We introduce Prob-GParareal, a probabilistic extension of the GParareal algorithm designed to provide uncertainty quantification for the Parallel-in-Time (PinT) solution of (ordinary and partial) differential equations (ODEs, PDEs). The method employs Gaussian processes (GPs) to model the Parareal correction function, in line with GParareal, further enabling the propagation of numerical uncertainty across time and yielding probabilistic forecasts of the system's evolution. Furthermore, Prob-GParareal accommodates probabilistic initial conditions and maintains compatibility with classical numerical solvers, ensuring its straightforward integration into existing Parareal frameworks. Here, we first conduct a theoretical analysis of the computational complexity and derive error bounds of Prob-GParareal. Then, we numerically demonstrate the accuracy and robustness of the proposed algorithm on five benchmark ODE systems, including chaotic, stiff, and bifurcation problems. To showcase the flexibility and potential scalability of the proposed algorithm, we also consider Prob-nnGParareal, a variant obtained by replacing the GPs in Parareal with the nearest-neighbors GPs, illustrating its increased performance on an additional PDE example. This work bridges a critical gap in the development of probabilistic counterparts to established PinT methods.

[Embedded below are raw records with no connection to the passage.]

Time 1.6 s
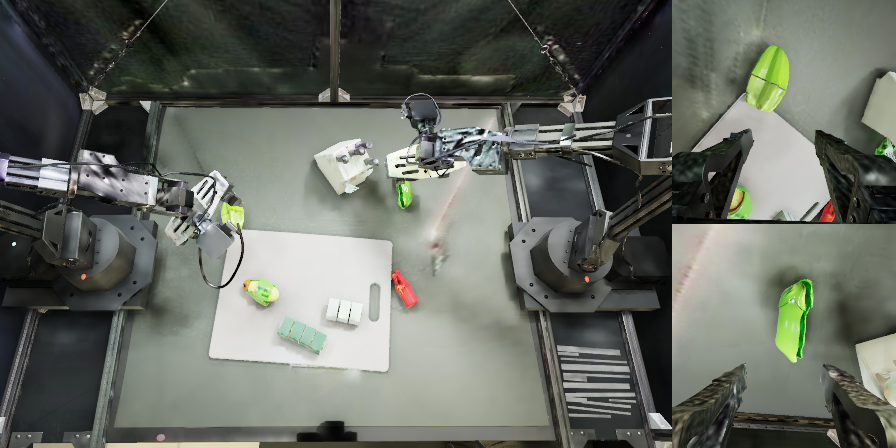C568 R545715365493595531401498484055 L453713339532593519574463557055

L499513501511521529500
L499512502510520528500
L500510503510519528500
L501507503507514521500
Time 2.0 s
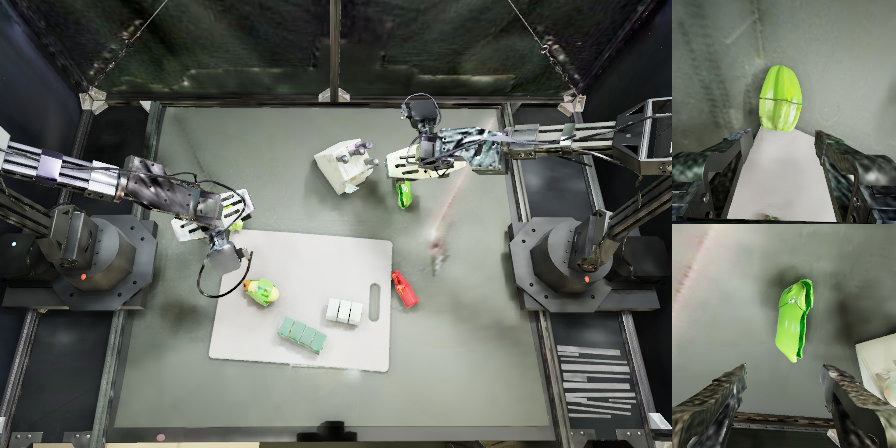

翻译：我们引入了Prob-GParareal，这是GParareal算法的概率扩展，旨在为（常微分方程和偏微分方程）的并行时间（PinT）求解提供不确定性量化。该方法采用高斯过程（GPs）对Parareal校正函数进行建模，与GParareal一致，进一步实现了数值不确定性在时间上的传播，并生成系统演化的概率预测。此外，Prob-GParareal支持概率初始条件，并保持与经典数值求解器的兼容性，确保其能无缝集成到现有的Parareal框架中。在此，我们首先对Prob-GParareal的计算复杂度进行理论分析，并推导其误差界。然后，我们在五个基准常微分方程系统（包括混沌、刚性和分岔问题）上数值验证了所提算法的准确性和鲁棒性。为了展示所提算法的灵活性和潜在可扩展性，我们还考虑了Prob-nnGParareal，这是通过将Parareal中的高斯过程替换为最近邻高斯过程得到的变体，并在一个额外的偏微分方程实例上展示了其性能提升。这项工作填补了为现有并行时间方法开发概率对应物方面的关键空白。